On particularly bad days, I’d wonder if my only hope, his only hope, was to bring up our deepest secret, the one thing we never discussed, never mentioned. I didn’t want to, dreaded it. It was desperate, a last resort, but we were at that point. If there was ever a time for candor, it was now. Forgiveness, now. Regrets, confessions, concessions, empathy, desperation, and exaggeration: now.
I wondered if everyone had a secret like this, something slightly wretched, bent and corroded with time, like a lost key that might not even unlock anything anymore. And if, in the end, it might be the only thing that mattered.

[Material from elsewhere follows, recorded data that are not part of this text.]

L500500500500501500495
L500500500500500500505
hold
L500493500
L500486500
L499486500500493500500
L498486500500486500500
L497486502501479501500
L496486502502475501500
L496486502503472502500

All those years ago, I gave up our baby. Joseph didn’t want to. Hated it. I said it was to protect us, what we had. But she followed us everywhere, like a chill that we could not shake. I tried never to miss her. Joseph must have done the same. It was what kept us together and broke us apart. How much of what we said was an attempt to not say something else? It was so easy to talk about everything—and so we did. Bad lettuce, broken sidewalks, static on the television, the way our fingers swelled in the summer. We became who we became because of what wasn’t there. What wasn’t there became what was.
Still, on these new very bad days, I considered bringing her up in order to awaken him. I would ask him if he missed her. If he’d ever looked for her. Most of all, I wanted to know what I’d done, what I’d stolen—to hear it from him. What we were was never enough.